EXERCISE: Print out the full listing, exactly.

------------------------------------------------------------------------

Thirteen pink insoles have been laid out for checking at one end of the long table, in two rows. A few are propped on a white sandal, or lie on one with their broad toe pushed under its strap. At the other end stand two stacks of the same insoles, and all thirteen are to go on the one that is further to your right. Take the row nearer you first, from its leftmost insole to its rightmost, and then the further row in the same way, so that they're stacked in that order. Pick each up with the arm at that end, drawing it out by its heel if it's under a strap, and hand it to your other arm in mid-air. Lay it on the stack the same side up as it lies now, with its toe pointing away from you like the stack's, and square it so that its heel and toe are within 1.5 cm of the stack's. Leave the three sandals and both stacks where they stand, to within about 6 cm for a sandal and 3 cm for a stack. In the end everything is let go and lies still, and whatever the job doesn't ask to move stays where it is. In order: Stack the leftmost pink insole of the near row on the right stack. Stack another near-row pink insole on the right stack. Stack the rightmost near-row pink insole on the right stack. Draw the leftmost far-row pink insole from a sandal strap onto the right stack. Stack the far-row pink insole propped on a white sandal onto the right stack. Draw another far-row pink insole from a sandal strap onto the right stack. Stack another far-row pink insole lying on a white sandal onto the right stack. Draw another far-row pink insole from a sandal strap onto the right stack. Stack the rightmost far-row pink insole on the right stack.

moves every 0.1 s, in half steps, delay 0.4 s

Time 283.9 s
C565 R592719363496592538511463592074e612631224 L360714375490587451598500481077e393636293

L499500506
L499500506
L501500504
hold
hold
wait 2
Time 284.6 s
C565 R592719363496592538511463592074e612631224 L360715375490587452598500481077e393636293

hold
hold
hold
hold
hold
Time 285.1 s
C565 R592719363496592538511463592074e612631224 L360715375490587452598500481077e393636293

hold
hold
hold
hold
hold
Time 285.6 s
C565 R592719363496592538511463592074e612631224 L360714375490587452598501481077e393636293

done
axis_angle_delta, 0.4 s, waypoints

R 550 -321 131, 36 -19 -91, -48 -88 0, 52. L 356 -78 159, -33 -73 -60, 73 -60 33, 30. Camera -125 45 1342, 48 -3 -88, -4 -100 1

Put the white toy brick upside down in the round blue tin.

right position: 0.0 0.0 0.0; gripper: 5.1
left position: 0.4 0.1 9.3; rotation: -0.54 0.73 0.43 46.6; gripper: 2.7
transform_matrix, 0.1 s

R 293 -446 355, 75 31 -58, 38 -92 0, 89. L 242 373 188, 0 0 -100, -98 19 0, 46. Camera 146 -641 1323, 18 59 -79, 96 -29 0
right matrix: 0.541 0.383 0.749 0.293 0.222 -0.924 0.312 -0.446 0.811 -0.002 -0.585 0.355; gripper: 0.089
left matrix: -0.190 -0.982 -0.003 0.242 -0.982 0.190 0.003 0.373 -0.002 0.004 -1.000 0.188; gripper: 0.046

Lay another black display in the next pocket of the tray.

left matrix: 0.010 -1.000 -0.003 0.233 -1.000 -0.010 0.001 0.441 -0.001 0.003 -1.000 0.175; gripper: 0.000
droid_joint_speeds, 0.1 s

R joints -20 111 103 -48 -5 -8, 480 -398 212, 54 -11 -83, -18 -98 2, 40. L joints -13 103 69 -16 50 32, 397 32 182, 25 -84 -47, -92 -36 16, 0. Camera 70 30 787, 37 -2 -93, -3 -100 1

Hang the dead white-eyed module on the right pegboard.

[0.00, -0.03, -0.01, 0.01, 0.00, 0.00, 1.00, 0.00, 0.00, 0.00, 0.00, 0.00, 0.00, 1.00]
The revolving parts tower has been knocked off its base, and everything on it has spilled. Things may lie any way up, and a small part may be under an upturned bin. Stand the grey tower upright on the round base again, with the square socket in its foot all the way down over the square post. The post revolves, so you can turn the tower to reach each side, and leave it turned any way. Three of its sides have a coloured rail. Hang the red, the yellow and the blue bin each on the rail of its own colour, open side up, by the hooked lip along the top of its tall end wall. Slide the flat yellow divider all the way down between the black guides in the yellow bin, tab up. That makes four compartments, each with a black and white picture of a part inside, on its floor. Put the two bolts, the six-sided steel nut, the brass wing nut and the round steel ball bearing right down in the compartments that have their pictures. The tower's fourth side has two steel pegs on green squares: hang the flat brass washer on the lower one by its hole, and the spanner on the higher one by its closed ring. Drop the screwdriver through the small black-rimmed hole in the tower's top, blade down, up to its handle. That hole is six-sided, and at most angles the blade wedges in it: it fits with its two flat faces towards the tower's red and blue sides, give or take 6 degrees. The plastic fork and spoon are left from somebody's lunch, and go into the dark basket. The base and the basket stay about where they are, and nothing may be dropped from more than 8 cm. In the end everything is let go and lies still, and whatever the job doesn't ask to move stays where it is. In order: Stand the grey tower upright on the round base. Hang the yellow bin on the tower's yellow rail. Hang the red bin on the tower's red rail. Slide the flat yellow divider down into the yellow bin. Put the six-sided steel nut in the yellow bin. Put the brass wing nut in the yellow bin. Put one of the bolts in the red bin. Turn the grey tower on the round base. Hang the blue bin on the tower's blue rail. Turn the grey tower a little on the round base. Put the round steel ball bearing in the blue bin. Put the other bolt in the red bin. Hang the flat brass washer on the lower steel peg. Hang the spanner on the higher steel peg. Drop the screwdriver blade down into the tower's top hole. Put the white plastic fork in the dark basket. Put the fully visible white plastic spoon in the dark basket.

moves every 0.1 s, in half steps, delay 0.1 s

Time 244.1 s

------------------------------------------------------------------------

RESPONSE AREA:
Thirteen pink insoles have been laid out for checking at one end of the long table, in two rows. A few are propped on a white sandal, or lie on one with their broad toe pushed under its strap. At the other end stand two stacks of the same insoles, and all thirteen are to go on the one that is further to your right. Take the row nearer you first, from its leftmost insole to its rightmost, and then the further row in the same way, so that they're stacked in that order. Pick each up with the arm at that end, drawing it out by its heel if it's under a strap, and hand it to your other arm in mid-air. Lay it on the stack the same side up as it lies now, with its toe pointing away from you like the stack's, and square it so that its heel and toe are within 1.5 cm of the stack's. Leave the three sandals and both stacks where they stand, to within about 6 cm for a sandal and 3 cm for a stack. In the end everything is let go and lies still, and whatever the job doesn't ask to move stays where it is. In order: Stack the leftmost pink insole of the near row on the right stack. Stack another near-row pink insole on the right stack. Stack the rightmost near-row pink insole on the right stack. Draw the leftmost far-row pink insole from a sandal strap onto the right stack. Stack the far-row pink insole propped on a white sandal onto the right stack. Draw another far-row pink insole from a sandal strap onto the right stack. Stack another far-row pink insole lying on a white sandal onto the right stack. Draw another far-row pink insole from a sandal strap onto the right stack. Stack the rightmost far-row pink insole on the right stack.

moves every 0.1 s, in half steps, delay 0.4 s

Time 283.9 s
C565 R592719363496592538511463592074e612631224 L360714375490587451598500481077e393636293

L499500506
L499500506
L501500504
hold
hold
wait 2
Time 284.6 s
C565 R592719363496592538511463592074e612631224 L360715375490587452598500481077e393636293

hold
hold
hold
hold
hold
Time 285.1 s
C565 R592719363496592538511463592074e612631224 L360715375490587452598500481077e393636293

hold
hold
hold
hold
hold
Time 285.6 s
C565 R592719363496592538511463592074e612631224 L360714375490587452598501481077e393636293

done
axis_angle_delta, 0.4 s, waypoints

R 550 -321 131, 36 -19 -91, -48 -88 0, 52. L 356 -78 159, -33 -73 -60, 73 -60 33, 30. Camera -125 45 1342, 48 -3 -88, -4 -100 1

Put the white toy brick upside down in the round blue tin.

right position: 0.0 0.0 0.0; gripper: 5.1
left position: 0.4 0.1 9.3; rotation: -0.54 0.73 0.43 46.6; gripper: 2.7
transform_matrix, 0.1 s

R 293 -446 355, 75 31 -58, 38 -92 0, 89. L 242 373 188, 0 0 -100, -98 19 0, 46. Camera 146 -641 1323, 18 59 -79, 96 -29 0
right matrix: 0.541 0.383 0.749 0.293 0.222 -0.924 0.312 -0.446 0.811 -0.002 -0.585 0.355; gripper: 0.089
left matrix: -0.190 -0.982 -0.003 0.242 -0.982 0.190 0.003 0.373 -0.002 0.004 -1.000 0.188; gripper: 0.046

Lay another black display in the next pocket of the tray.

left matrix: 0.010 -1.000 -0.003 0.233 -1.000 -0.010 0.001 0.441 -0.001 0.003 -1.000 0.175; gripper: 0.000
droid_joint_speeds, 0.1 s

R joints -20 111 103 -48 -5 -8, 480 -398 212, 54 -11 -83, -18 -98 2, 40. L joints -13 103 69 -16 50 32, 397 32 182, 25 -84 -47, -92 -36 16, 0. Camera 70 30 787, 37 -2 -93, -3 -100 1

Hang the dead white-eyed module on the right pegboard.

[0.00, -0.03, -0.01, 0.01, 0.00, 0.00, 1.00, 0.00, 0.00, 0.00, 0.00, 0.00, 0.00, 1.00]
The revolving parts tower has been knocked off its base, and everything on it has spilled. Things may lie any way up, and a small part may be under an upturned bin. Stand the grey tower upright on the round base again, with the square socket in its foot all the way down over the square post. The post revolves, so you can turn the tower to reach each side, and leave it turned any way. Three of its sides have a coloured rail. Hang the red, the yellow and the blue bin each on the rail of its own colour, open side up, by the hooked lip along the top of its tall end wall. Slide the flat yellow divider all the way down between the black guides in the yellow bin, tab up. That makes four compartments, each with a black and white picture of a part inside, on its floor. Put the two bolts, the six-sided steel nut, the brass wing nut and the round steel ball bearing right down in the compartments that have their pictures. The tower's fourth side has two steel pegs on green squares: hang the flat brass washer on the lower one by its hole, and the spanner on the higher one by its closed ring. Drop the screwdriver through the small black-rimmed hole in the tower's top, blade down, up to its handle. That hole is six-sided, and at most angles the blade wedges in it: it fits with its two flat faces towards the tower's red and blue sides, give or take 6 degrees. The plastic fork and spoon are left from somebody's lunch, and go into the dark basket. The base and the basket stay about where they are, and nothing may be dropped from more than 8 cm. In the end everything is let go and lies still, and whatever the job doesn't ask to move stays where it is. In order: Stand the grey tower upright on the round base. Hang the yellow bin on the tower's yellow rail. Hang the red bin on the tower's red rail. Slide the flat yellow divider down into the yellow bin. Put the six-sided steel nut in the yellow bin. Put the brass wing nut in the yellow bin. Put one of the bolts in the red bin. Turn the grey tower on the round base. Hang the blue bin on the tower's blue rail. Turn the grey tower a little on the round base. Put the round steel ball bearing in the blue bin. Put the other bolt in the red bin. Hang the flat brass washer on the lower steel peg. Hang the spanner on the higher steel peg. Drop the screwdriver blade down into the tower's top hole. Put the white plastic fork in the dark basket. Put the fully visible white plastic spoon in the dark basket.

moves every 0.1 s, in half steps, delay 0.1 s

Time 244.1 s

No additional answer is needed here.